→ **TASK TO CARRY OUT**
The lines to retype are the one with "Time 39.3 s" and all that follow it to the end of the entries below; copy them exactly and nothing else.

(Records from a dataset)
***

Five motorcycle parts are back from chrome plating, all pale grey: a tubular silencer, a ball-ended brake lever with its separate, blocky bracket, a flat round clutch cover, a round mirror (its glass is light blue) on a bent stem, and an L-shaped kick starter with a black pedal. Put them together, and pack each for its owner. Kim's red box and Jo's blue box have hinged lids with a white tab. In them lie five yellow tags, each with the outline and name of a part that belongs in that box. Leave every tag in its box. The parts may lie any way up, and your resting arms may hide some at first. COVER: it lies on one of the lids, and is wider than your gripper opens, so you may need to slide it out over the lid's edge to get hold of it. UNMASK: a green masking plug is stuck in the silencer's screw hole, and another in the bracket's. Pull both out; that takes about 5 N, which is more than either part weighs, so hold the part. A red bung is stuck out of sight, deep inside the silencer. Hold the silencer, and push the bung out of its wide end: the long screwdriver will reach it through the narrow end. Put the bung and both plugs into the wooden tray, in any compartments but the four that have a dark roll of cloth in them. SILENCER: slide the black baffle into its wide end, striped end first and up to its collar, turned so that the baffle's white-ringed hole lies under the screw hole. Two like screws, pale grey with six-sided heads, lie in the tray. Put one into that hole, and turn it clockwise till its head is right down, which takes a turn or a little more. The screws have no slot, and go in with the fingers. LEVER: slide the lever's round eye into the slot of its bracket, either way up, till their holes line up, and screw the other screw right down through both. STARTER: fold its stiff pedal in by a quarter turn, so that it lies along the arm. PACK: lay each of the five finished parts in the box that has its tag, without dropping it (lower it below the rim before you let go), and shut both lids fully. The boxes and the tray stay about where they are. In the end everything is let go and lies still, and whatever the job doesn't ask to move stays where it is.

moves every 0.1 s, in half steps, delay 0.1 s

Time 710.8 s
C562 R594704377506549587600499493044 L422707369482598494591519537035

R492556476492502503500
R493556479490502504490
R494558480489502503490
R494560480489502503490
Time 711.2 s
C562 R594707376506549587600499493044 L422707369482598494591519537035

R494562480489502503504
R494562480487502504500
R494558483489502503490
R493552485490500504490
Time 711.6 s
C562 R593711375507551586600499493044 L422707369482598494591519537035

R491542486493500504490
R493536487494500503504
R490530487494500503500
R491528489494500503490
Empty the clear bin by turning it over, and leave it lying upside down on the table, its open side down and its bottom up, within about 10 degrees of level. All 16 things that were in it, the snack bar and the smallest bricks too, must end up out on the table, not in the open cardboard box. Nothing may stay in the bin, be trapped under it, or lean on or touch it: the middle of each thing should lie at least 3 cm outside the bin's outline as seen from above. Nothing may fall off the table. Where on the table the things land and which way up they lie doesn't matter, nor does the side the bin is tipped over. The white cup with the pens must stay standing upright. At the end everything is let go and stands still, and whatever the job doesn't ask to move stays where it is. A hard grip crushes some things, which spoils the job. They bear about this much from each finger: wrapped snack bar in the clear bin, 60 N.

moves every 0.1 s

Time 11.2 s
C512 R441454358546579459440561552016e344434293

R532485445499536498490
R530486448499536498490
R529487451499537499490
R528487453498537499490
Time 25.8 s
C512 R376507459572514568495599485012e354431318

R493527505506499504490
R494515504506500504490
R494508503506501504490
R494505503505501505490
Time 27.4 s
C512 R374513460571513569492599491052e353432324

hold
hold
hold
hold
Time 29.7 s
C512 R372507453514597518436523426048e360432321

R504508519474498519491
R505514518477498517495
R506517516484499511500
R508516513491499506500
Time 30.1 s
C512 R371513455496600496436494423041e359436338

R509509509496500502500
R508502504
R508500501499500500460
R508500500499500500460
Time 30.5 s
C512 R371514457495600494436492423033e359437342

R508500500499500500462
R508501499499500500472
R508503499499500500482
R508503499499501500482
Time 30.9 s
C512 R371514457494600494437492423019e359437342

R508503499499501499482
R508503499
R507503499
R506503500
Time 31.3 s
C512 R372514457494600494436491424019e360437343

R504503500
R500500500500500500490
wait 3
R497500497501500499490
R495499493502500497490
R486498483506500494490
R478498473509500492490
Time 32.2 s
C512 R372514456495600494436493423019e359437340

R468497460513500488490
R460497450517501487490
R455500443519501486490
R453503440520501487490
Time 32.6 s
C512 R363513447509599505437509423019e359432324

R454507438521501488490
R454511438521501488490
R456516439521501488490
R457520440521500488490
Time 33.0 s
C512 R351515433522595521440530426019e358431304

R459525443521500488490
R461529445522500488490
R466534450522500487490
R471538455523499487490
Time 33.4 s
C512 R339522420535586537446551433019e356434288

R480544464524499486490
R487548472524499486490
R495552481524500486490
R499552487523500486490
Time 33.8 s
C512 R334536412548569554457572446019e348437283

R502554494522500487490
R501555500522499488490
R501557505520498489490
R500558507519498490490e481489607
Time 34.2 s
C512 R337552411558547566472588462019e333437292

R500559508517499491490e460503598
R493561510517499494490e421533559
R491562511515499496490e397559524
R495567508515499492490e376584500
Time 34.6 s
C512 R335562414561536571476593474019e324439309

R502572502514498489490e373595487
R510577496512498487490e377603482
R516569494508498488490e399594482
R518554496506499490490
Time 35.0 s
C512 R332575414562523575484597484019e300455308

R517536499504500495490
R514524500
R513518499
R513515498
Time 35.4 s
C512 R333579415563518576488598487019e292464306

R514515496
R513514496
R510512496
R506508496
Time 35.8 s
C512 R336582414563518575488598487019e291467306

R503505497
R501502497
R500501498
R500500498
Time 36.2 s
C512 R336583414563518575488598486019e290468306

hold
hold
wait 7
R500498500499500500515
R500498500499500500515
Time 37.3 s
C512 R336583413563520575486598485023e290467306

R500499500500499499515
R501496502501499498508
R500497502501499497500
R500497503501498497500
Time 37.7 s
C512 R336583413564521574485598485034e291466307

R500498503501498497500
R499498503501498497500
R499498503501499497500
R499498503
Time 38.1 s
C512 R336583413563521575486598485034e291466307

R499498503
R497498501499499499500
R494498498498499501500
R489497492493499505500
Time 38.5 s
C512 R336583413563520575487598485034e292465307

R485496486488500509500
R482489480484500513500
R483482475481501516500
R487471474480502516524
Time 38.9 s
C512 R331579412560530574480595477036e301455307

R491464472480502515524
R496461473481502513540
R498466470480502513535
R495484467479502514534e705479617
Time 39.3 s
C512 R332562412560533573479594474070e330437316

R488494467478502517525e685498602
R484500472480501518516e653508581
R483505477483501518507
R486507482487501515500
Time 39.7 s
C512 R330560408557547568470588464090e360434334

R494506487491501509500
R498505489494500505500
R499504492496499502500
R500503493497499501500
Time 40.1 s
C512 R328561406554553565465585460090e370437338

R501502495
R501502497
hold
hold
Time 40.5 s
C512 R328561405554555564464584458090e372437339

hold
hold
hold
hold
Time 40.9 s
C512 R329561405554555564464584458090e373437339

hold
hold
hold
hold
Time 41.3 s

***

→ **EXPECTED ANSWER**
Time 39.3 s
C512 R332562412560533573479594474070e330437316

R488494467478502517525e685498602
R484500472480501518516e653508581
R483505477483501518507
R486507482487501515500
Time 39.7 s
C512 R330560408557547568470588464090e360434334

R494506487491501509500
R498505489494500505500
R499504492496499502500
R500503493497499501500
Time 40.1 s
C512 R328561406554553565465585460090e370437338

R501502495
R501502497
hold
hold
Time 40.5 s
C512 R328561405554555564464584458090e372437339

hold
hold
hold
hold
Time 40.9 s
C512 R329561405554555564464584458090e373437339

hold
hold
hold
hold
Time 41.3 s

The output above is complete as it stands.